Wer von hier aus in die italienische Hauptstadt – also von Rom nach Rom – möchte, erhält auf einem Holzwegweiser den Hinweis: „Roma Italia Via Bernnero 1503 km“.
Die Reise nach Jerusalem kann viele Ziele haben. Allein in Deutschland gibt es Jerusalems in Tewel, der Lüneburger Heide, in Heide (Holstein), Meiningen in Thüringen und Blender in Niedersachsen.
Die Siedlung Neuholland wurde in den Jahren nach 1659 durch klevisch-niederländische Zuwanderer aufgebaut.

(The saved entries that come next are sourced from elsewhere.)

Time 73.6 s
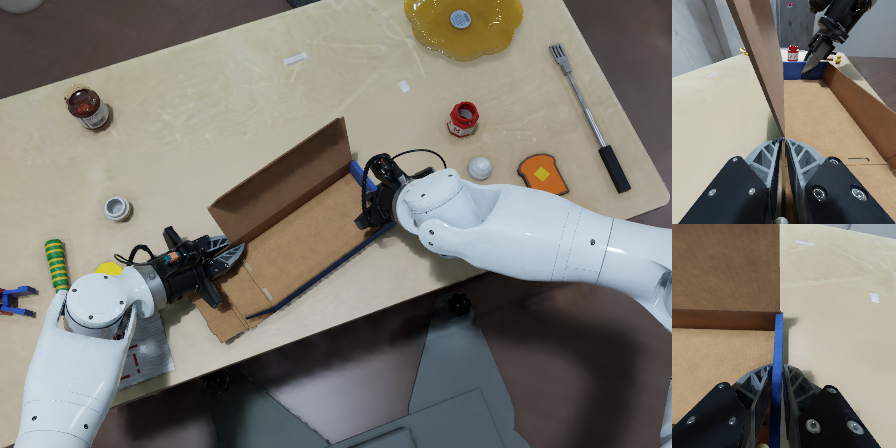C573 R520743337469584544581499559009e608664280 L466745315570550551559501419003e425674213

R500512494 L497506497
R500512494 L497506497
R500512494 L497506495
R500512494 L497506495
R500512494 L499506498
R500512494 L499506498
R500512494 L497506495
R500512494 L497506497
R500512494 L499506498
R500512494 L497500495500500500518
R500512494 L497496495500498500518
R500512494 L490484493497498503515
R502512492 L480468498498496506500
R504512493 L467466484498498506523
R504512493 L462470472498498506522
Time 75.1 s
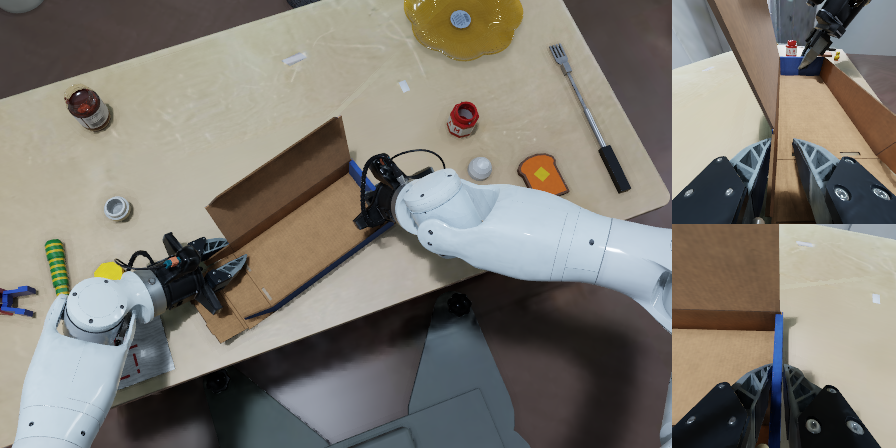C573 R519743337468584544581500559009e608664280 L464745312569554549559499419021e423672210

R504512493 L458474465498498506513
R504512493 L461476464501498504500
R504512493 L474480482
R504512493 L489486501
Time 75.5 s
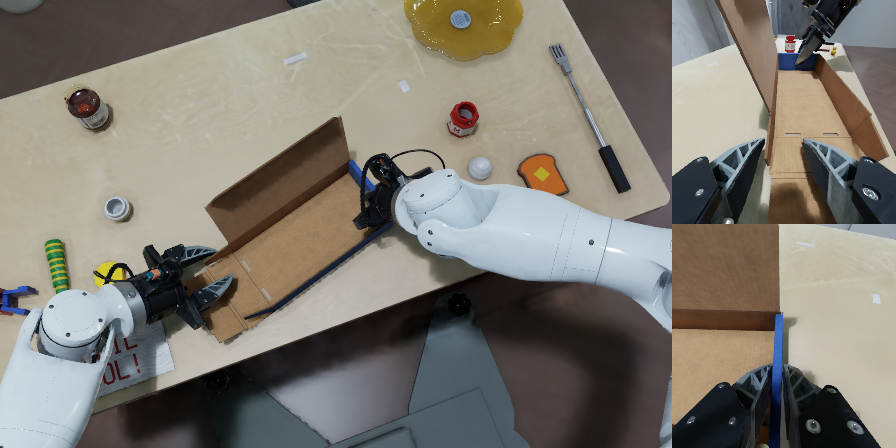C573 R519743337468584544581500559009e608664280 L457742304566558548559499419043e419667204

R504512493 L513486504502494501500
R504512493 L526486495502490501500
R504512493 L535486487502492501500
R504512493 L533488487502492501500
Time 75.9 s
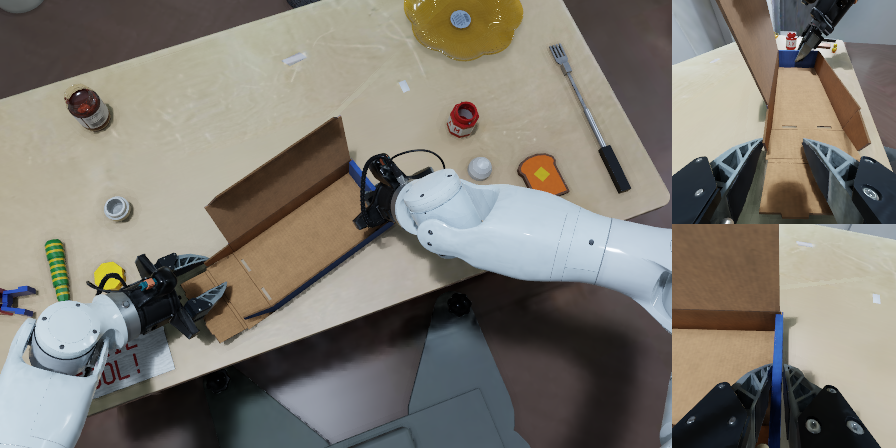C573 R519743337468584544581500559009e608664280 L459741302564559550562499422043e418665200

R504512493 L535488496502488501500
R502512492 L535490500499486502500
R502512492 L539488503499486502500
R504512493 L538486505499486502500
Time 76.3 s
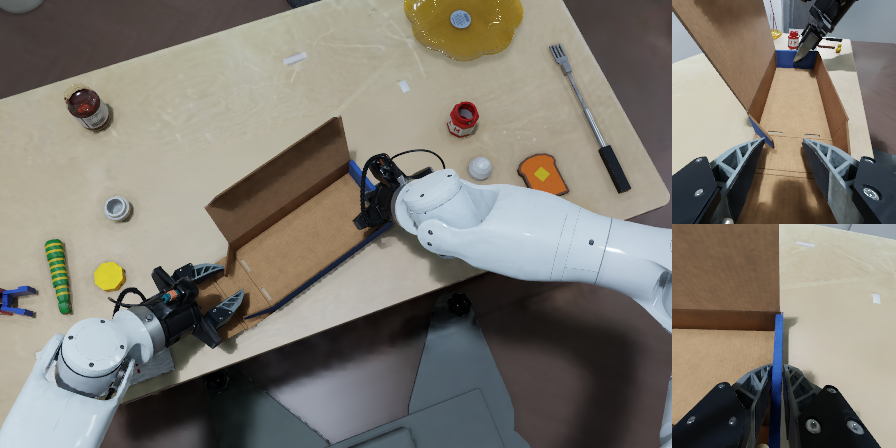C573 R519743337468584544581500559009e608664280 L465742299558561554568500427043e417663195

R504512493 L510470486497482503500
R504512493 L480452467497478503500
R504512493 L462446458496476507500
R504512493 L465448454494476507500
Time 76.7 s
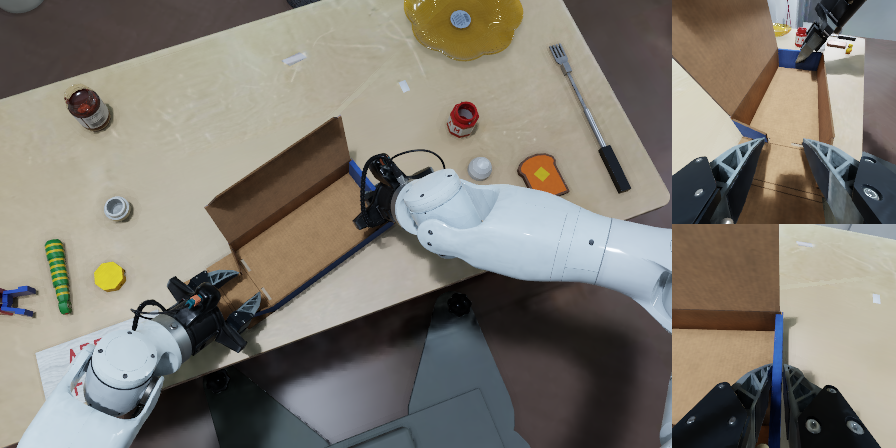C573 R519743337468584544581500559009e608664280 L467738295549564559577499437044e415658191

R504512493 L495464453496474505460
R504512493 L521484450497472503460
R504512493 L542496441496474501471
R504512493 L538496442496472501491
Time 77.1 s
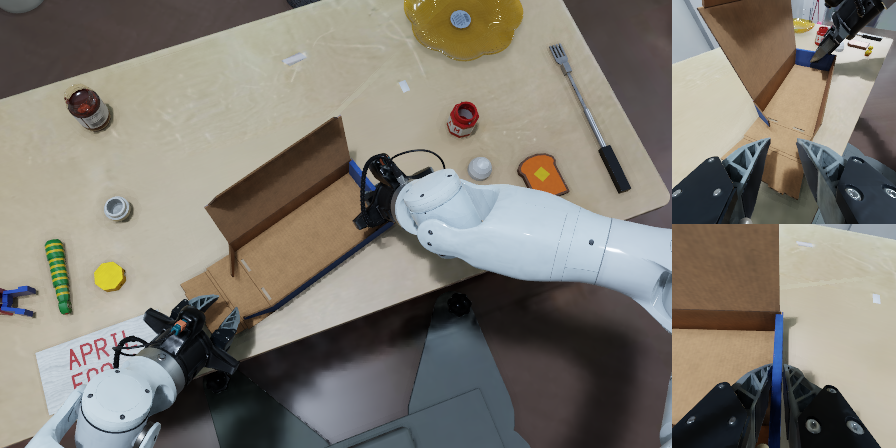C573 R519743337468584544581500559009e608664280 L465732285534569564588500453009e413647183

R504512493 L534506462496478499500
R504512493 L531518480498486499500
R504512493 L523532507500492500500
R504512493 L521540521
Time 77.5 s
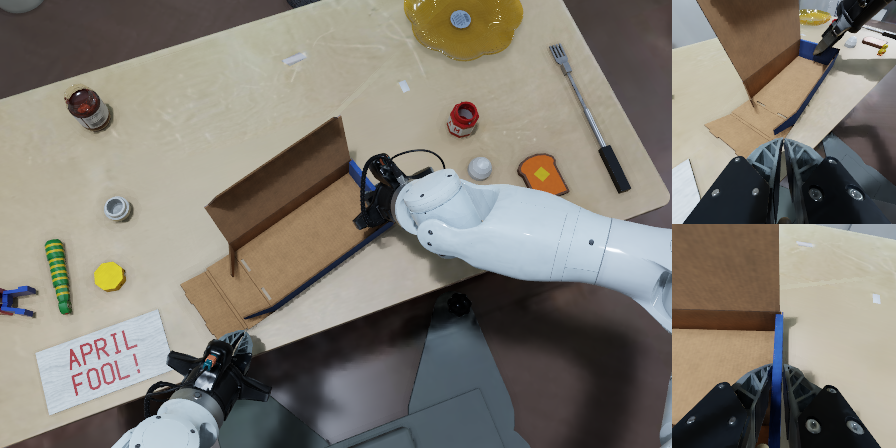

Kurz nach dem Zweiten Weltkrieg ließen sich Umsiedler aus dem Osten in der Nähe der Hessenhagener Mühle in der Uckermark nieder. Weil es kaum Baumaterial gab, gruben sie lediglich Löcher, über die sie niedrige Blockhütten setzten. Die Nachbarn aus der Umgebung erinnerte das an die Lebensweise der Afrikaner und so setzte sich der Name Afrika durch.
Der Name stammt aus dem Plattdeutschen: Einst hieß der Fleck "Enges Land" und bezeichnete den kleinen Hafen. - Wer die gesamte Rundreise mit mehr als 35 Orten am Stück zurücklegen möchte, hat gut 3000 Kilometer vor sich. Entspannter ist es jedoch, die Tour in Etappen zu machen und so noch mehr Zeit für die jeweilige Gegend zu haben. Reisen Sie also nicht nach Bethlehem, sondern ins Allgäu. Nicht nach Neu Boston, sondern in den Spreewald. Sie werden sehen, wie vielfältig Deutschland sein kann.